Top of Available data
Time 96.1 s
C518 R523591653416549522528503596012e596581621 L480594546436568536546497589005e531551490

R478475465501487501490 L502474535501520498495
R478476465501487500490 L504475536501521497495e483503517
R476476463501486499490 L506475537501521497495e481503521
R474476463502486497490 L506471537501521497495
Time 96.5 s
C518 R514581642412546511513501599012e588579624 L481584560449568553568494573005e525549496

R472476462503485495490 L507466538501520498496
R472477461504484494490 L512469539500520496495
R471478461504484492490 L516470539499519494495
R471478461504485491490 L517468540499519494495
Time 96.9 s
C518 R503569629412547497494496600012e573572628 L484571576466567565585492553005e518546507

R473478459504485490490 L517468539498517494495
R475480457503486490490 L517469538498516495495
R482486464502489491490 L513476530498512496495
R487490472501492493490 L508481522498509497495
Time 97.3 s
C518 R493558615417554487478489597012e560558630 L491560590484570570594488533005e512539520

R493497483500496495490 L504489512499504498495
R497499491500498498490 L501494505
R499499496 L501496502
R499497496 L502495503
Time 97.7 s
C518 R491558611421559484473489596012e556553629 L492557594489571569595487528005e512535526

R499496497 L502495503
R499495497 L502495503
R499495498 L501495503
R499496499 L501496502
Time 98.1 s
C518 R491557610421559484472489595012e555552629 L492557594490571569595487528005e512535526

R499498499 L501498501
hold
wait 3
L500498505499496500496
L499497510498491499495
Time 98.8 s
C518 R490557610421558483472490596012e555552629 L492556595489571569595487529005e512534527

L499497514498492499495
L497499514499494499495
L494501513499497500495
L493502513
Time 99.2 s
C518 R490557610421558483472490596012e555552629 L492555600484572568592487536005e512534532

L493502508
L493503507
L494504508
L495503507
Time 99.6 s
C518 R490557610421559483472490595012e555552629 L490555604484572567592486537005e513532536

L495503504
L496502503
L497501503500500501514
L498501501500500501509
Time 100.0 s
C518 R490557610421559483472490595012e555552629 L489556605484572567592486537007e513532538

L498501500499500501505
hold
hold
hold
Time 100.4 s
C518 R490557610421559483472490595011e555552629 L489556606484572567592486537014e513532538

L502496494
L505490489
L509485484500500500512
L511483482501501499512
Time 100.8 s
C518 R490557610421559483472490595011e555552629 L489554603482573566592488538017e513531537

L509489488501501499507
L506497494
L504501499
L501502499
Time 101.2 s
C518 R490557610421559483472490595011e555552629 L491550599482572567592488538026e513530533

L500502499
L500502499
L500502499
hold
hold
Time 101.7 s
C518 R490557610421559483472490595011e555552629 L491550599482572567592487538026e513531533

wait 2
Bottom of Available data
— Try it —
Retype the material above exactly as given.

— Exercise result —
Time 96.1 s
C518 R523591653416549522528503596012e596581621 L480594546436568536546497589005e531551490

R478475465501487501490 L502474535501520498495
R478476465501487500490 L504475536501521497495e483503517
R476476463501486499490 L506475537501521497495e481503521
R474476463502486497490 L506471537501521497495
Time 96.5 s
C518 R514581642412546511513501599012e588579624 L481584560449568553568494573005e525549496

R472476462503485495490 L507466538501520498496
R472477461504484494490 L512469539500520496495
R471478461504484492490 L516470539499519494495
R471478461504485491490 L517468540499519494495
Time 96.9 s
C518 R503569629412547497494496600012e573572628 L484571576466567565585492553005e518546507

R473478459504485490490 L517468539498517494495
R475480457503486490490 L517469538498516495495
R482486464502489491490 L513476530498512496495
R487490472501492493490 L508481522498509497495
Time 97.3 s
C518 R493558615417554487478489597012e560558630 L491560590484570570594488533005e512539520

R493497483500496495490 L504489512499504498495
R497499491500498498490 L501494505
R499499496 L501496502
R499497496 L502495503
Time 97.7 s
C518 R491558611421559484473489596012e556553629 L492557594489571569595487528005e512535526

R499496497 L502495503
R499495497 L502495503
R499495498 L501495503
R499496499 L501496502
Time 98.1 s
C518 R491557610421559484472489595012e555552629 L492557594490571569595487528005e512535526

R499498499 L501498501
hold
wait 3
L500498505499496500496
L499497510498491499495
Time 98.8 s
C518 R490557610421558483472490596012e555552629 L492556595489571569595487529005e512534527

L499497514498492499495
L497499514499494499495
L494501513499497500495
L493502513
Time 99.2 s
C518 R490557610421558483472490596012e555552629 L492555600484572568592487536005e512534532

L493502508
L493503507
L494504508
L495503507
Time 99.6 s
C518 R490557610421559483472490595012e555552629 L490555604484572567592486537005e513532536

L495503504
L496502503
L497501503500500501514
L498501501500500501509
Time 100.0 s
C518 R490557610421559483472490595012e555552629 L489556605484572567592486537007e513532538

L498501500499500501505
hold
hold
hold
Time 100.4 s
C518 R490557610421559483472490595011e555552629 L489556606484572567592486537014e513532538

L502496494
L505490489
L509485484500500500512
L511483482501501499512
Time 100.8 s
C518 R490557610421559483472490595011e555552629 L489554603482573566592488538017e513531537

L509489488501501499507
L506497494
L504501499
L501502499
Time 101.2 s
C518 R490557610421559483472490595011e555552629 L491550599482572567592488538026e513530533

L500502499
L500502499
L500502499
hold
hold
Time 101.7 s
C518 R490557610421559483472490595011e555552629 L491550599482572567592487538026e513531533

wait 2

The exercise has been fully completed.